Pilar Quinteros
Janus' Fortress Folkestone
Pilar Quinteros has created a new work for Waterfronts, for the town of Folkestone, co-commissioned with Creative Folkestone Triennial as part of England’s Creative Coast.
‘Janus Fortress: Folkestone’ is a new multifaceted work located on the cliff-top overlooking the town. In ancient Roman religion and myth, Janus is the god of beginnings, gates, transitions, time, duality, doorways, passages, frames and endings, usually depicted with two faces. Quinteros’s sculpture, which likewise presents two faces — one faced inland and the other gazing at the sea — symbolises the duality of borders: of looking outwards while protecting inwards, a dichotomy that the pandemic has made extremely pronounced.
The large sculpture is made out of a carefully calibrated plaster composite that resembles the chalk cliffs nearby, and its substance is similarly susceptible to weather and to human interaction, liable like the eroding cliff face to disintegrate over time. Quinteros cedes sculptural control to her materials through her work’s built-in fragility and metamorphosis, and in this way her work suggests an acceptance of mortality and of not being able to control life.

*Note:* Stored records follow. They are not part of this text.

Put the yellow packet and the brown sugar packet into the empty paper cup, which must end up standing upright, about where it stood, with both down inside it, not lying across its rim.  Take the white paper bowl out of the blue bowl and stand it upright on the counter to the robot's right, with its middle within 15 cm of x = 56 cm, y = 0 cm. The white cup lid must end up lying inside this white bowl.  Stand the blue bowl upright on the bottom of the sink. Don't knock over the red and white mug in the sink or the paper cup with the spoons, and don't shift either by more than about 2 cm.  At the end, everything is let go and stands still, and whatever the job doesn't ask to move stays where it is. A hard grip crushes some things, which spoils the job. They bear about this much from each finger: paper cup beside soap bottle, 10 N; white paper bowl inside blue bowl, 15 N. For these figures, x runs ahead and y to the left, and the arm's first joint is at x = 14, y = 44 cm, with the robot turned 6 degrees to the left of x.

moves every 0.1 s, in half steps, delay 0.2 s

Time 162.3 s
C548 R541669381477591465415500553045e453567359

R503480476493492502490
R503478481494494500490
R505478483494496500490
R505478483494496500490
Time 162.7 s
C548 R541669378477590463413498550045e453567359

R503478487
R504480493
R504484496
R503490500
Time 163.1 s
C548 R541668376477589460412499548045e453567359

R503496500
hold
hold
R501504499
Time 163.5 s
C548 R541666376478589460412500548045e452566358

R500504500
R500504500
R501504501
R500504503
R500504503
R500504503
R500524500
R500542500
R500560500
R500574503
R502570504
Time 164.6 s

It is, she says, “a monument to uncertainty”.
‘Janus Fortress Folkestone’ is also part of the 2021 Folkestone Triennial, ‘The Plot’, and the work will form part of a procession that ends the exhibition — and closes England’s Creative Coast — at the end of October.
Explaining the ideas behind her work, Quinteros states: “For much of human history it was believed that we lived in a world of binary nature, of opposites. Working for Waterfronts for England’s Creative Coast, and the specific location of Folkestone makes me think of that region of the country and its history being an important border, as a place of simultaneous entries and exits. It is a precise place to think about supposed opposites and what can be in the middle. Art, I think, opens that possibility.”
Pilar Quinteros’s art is underpinned by an abiding interest in public spaces, the way they function and the diversity of human behaviour within them. She experiments with both structure and material, testing the boundaries, resilience and resistance of fragile and unstable substances and how these transform over time.
‘Janus’ Fortress Folkstone’ is also part of Folkestone Triennial 2021
About the artist
Pilar Quinteros (B. Santiago, Chile, 1988) lives and works between Santiago (Chile) and Buenos Aires (Argentina). She works across drawing, sculpture, performance and video, often using cheap or recycled construction materials that are deliberately delicate and degradable. Physical labour and construction are central to the work, all undertaken by the artist and documented throughout the process in photography and video. Her projects often involve interventions in public space and consider the continual destruction and disappearance of what is taken for granted and to provide a bridge to imagining unexplored worlds.
Selected exhibitions include El Faro del Progreso (Beacon of Progress), Gabriela Mistral Contemporary Art Gallery, Santiago; Amigos do Movimento Perpétuo (Friends of Perpetual Movement), Leme Gallery, São Paulo (both 2017); 32nd São Paulo Biennial – Live Uncertainty (São Paulo, Brazil, 2016); Oopart, Art Space Sagrada Mercancía, Santiago (2016); Cementerio Indio (Indian Cemetery), Sala de Arte CCU, Santiago; and Ephemeral replacement of a previous state, Carlos/Ishikawa, London (2015). She was a winner of AMA Scholarship 2018 for a three months residency at Gasworks, London; special mention of the jury at the 31st Biennial of Graphic Arts of Slovenia(2015); finalist of the Future Generation Art Prize 2014; Winner of the third place of CCU Art Fellowship (2013) and winner of the Jean-Claude Reynal Scholarship 2012 (French Foundation in conjunction with the Museum of Fine Arts in Bordeaux).